MBG : La plupart des luttes sont encore menées localement. Les bouleversements sont encore largement portés par les personnes les plus vulnérables et les plus touchées par les modèles néocoloniaux. Mais une chose qui a changé depuis le début de la crise de la Covid-19 est la facilité avec laquelle les militants peuvent se connecter les uns aux autres. Les mesures de confinement et de quarantaine nous ont en fait permis de nous parler plus facilement, de penser collectivement et d’élaborer des stratégies communes dans toute la région.

Mais le changement mondial mentionné dans la lettre, et l’implication de beaucoup plus d’acteurs politiques en Afrique, nous ont créé quelques difficultés. Nous devons comprendre comment naviguer dans ce nouvel ordre mondial. Comment pouvons-nous en bénéficier ? Quelles alliances pouvons-nous conclure ? Par exemple, aujourd’hui, en Tunisie, le débat porte sur la question de savoir vers qui nous tourner si nous ne payons pas nos dettes ou si le FMI ne veut pas nous accorder de nouveaux prêts.

L’une des options proposées consiste à se tourner vers la Chine et à redynamiser nos relations diplomatiques avec l’Est. Une autre consiste à se tourner vers les pays du Golfe, vers l’Arabie saoudite et les Émirats. Mais nous savons que chaque pays a ses propres intérêts stratégiques et militaires dans la région. Nous savons également que certains pays ont été impliqués dans les récentes tentatives contre-révolutionnaires visant à maintenir le statu quo.
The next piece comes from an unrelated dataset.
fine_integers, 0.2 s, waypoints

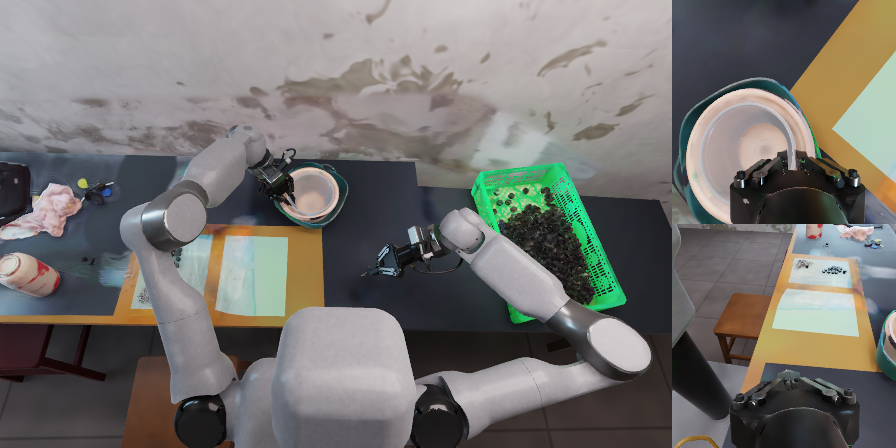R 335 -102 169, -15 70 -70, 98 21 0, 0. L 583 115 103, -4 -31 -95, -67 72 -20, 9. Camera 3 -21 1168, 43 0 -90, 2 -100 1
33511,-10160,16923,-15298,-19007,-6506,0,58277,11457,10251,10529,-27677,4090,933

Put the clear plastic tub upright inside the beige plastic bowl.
Ces politiques mondiales n’ont pas seulement un impact sur les populations du Sud, mais partout. Nous devons associer nos luttes, comprendre ce qui se passe et le dénoncer.

Il est très difficile de se retrouver dans ce jeu mondial. C’est pourquoi nous devons établir davantage de liens entre les classes ouvrières et moyennes de nos pays africains, en solidarité avec celles du Nord. Ces politiques mondiales n’ont pas seulement un impact sur les populations du Sud, mais partout. Nous devons associer nos luttes, comprendre ce qui se passe et le dénoncer.

CD : Est-ce l’idée principale de votre livre ?

MBG : Oui, à l’origine, notre idée principale n’était pas d’écrire un livre, mais de collaborer et de discuter avec différents militants et universitaires sur la manière de se détacher du modèle de dépendance. Après notre conférence initiale, nous avons eu trois jours de discussions intenses et nous avons pensé que nous devions mettre tout cela par écrit afin qu’un public plus large puisse en bénéficier.

Le livre sera publié par Pluto Press en accès libre. C’est l’occasion d’avoir non seulement une discussion Sud-Sud mais aussi une discussion Nord-Sud – d’apprendre les uns des autres, d’éviter de commettre les mêmes erreurs que par le passé, et de réfléchir ensemble à la voie qui serait la meilleure pour nous tous. Nous espérons qu’il sera largement lu !

Maha Ben Gadha

Maha Ben Gadha est responsable du programme économique au bureau Afrique du Nord de la Fondation Rosa Luxemburg, basé à Tunis. Elle est la coéditrice de Economic and Monetary Sovereignty in 21st Century Africa, publié par Pluto Books.